Cómo se clasifica en el balance y qué cuenta toca usar
Yo empiezo por una regla simple: si la empresa debe pagar al trabajador, estoy ante un pasivo; si el trabajador ya recibió dinero antes de devengarlo, aparece un activo. En el Plan General de Contabilidad español, la cuenta 465 figura en el pasivo corriente, mientras que la 460 se presenta en el activo corriente. Esa diferencia parece obvia, pero en nóminas pequeñas y cierres rápidos se confunde con facilidad.| Situación | Cuenta habitual | Balance | Lectura práctica |
|---|---|---|---|
| Salario devengado y no pagado | 465 | Pasivo corriente | La empresa debe el importe al trabajador |
| Anticipo de nómina | 460 | Activo corriente | La empresa tiene un derecho de compensación |
| Bonus ya devengado, aún sin liquidar | 465 | Pasivo corriente | La obligación existe aunque el importe se estime |
| Préstamo al empleado no ligado a salario | 544 o 254 | Activo financiero | No es una remuneración pendiente de pago |
La clave está en quién es acreedor y quién es deudor. En cuanto inviertes esa relación, la clasificación se rompe y el balance deja de reflejar la realidad. Si además trabajas con sistemas de aportación definida, la 466 también aparece en pasivo corriente, pero no conviene mezclarla con la nómina ordinaria. Con esto claro, merece la pena bajar al detalle de los casos que más suelen confundirse.

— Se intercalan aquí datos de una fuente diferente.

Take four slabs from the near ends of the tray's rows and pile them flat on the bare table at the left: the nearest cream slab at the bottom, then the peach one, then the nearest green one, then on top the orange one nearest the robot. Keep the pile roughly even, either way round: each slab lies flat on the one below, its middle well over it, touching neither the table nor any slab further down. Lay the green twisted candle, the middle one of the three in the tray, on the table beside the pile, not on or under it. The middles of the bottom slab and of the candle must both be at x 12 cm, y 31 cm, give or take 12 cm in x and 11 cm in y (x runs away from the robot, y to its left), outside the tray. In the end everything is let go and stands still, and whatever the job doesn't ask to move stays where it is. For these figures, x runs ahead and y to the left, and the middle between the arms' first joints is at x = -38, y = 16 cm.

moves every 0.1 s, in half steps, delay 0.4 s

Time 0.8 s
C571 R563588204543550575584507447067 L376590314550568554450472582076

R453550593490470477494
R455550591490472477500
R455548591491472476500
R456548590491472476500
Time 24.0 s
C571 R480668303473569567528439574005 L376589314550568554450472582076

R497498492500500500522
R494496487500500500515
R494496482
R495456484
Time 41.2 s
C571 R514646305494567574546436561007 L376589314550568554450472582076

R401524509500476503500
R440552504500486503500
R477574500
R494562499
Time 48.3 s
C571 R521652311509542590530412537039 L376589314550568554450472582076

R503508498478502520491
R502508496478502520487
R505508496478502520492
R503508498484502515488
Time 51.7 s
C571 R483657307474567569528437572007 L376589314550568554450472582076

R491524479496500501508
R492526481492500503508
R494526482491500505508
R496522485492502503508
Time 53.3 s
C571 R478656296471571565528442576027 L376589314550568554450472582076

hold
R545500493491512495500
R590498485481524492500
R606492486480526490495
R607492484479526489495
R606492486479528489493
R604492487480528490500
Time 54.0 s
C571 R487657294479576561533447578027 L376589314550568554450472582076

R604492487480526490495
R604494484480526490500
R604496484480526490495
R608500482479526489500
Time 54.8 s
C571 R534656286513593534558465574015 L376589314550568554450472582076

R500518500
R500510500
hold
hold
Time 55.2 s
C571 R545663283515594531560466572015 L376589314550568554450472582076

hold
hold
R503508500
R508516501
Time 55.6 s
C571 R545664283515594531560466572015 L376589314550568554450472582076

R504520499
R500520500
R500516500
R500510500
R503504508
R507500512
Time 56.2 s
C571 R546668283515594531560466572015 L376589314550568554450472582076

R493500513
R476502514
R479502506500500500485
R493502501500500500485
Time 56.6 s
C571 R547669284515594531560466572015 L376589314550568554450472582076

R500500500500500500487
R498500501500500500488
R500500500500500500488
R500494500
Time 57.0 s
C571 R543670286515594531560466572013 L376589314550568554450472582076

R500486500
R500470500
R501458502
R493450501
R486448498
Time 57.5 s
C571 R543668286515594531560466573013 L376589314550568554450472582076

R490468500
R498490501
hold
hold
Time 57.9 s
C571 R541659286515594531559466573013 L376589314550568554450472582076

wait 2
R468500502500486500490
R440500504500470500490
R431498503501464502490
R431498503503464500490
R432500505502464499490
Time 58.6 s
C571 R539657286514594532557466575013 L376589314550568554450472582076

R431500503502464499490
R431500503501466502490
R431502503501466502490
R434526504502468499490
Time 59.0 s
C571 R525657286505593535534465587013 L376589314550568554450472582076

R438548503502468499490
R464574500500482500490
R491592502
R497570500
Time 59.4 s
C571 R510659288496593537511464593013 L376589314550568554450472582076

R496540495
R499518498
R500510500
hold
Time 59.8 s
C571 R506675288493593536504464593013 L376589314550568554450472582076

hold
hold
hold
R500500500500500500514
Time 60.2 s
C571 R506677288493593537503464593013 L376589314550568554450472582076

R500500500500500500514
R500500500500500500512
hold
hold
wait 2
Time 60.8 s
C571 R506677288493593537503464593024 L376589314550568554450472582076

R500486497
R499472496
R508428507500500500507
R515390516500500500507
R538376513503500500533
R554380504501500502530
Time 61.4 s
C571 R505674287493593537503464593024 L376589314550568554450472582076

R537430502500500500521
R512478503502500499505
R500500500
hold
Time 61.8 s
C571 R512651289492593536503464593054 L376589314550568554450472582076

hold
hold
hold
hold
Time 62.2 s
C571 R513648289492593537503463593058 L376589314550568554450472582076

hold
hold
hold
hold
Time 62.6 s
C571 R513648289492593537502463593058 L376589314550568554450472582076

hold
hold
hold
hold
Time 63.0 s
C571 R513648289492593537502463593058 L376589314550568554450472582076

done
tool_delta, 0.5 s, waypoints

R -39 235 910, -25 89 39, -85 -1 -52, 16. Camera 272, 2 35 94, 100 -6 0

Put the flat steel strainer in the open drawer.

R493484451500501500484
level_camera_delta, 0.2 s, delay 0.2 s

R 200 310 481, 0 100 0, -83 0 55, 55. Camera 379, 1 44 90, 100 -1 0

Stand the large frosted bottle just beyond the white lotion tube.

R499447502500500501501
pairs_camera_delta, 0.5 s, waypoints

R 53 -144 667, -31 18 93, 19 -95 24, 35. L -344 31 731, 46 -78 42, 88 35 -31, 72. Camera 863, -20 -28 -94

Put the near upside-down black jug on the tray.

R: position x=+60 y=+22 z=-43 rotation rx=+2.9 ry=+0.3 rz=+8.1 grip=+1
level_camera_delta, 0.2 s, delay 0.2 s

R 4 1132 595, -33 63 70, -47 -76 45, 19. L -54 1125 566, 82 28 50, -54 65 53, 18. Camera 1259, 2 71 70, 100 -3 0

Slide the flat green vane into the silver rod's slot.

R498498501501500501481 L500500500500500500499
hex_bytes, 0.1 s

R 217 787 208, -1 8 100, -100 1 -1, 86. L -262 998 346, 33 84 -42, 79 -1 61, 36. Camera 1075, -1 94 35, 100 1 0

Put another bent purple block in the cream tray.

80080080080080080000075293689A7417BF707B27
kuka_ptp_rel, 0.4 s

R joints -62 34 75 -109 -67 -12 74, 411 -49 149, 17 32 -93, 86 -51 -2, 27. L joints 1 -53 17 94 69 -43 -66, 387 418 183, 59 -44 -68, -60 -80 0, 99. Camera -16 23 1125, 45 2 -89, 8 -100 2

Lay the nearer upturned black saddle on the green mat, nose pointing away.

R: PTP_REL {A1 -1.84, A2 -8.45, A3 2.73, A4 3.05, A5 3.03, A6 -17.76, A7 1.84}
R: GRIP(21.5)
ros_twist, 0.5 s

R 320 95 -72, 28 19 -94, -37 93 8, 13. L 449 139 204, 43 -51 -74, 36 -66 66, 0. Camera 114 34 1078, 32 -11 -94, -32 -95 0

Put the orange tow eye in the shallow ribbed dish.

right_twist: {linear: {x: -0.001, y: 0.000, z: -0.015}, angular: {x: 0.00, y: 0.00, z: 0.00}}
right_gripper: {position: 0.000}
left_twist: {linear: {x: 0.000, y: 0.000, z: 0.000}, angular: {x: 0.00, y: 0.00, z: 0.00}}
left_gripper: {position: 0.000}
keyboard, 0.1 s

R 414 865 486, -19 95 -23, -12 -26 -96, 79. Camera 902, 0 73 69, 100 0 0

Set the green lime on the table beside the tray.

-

Cuándo un saldo deja de ser deuda salarial y pasa a ser un activo
Donde más errores veo es en confundir un adelanto con una deuda salarial. Un anticipo de nómina no es un gasto pendiente: es dinero que la empresa ya entregó y que después compensará con salarios devengados. Por eso la 460 vive en el activo corriente y desaparece cuando se descuenta en la nómina siguiente.
- Anticipo de sueldo: 460 hasta que se compensa con la nómina.
- Nómina devengada no pagada: 465 desde el cierre hasta el abono.
- Retribución variable ganada pero no calculada: 465, usando la mejor estimación razonable.
- Préstamo personal independiente: 544 o 254, según vencimiento, no 465.
Yo no mezclaría nunca estas cuatro situaciones, porque el error no solo altera el saldo contable: también puede llevarte a presentar un activo inflado o una deuda salarial infravalorada. Una vez separadas, el asiento de nómina se vuelve mucho más transparente. El siguiente paso es ver cómo lo bajo a números reales.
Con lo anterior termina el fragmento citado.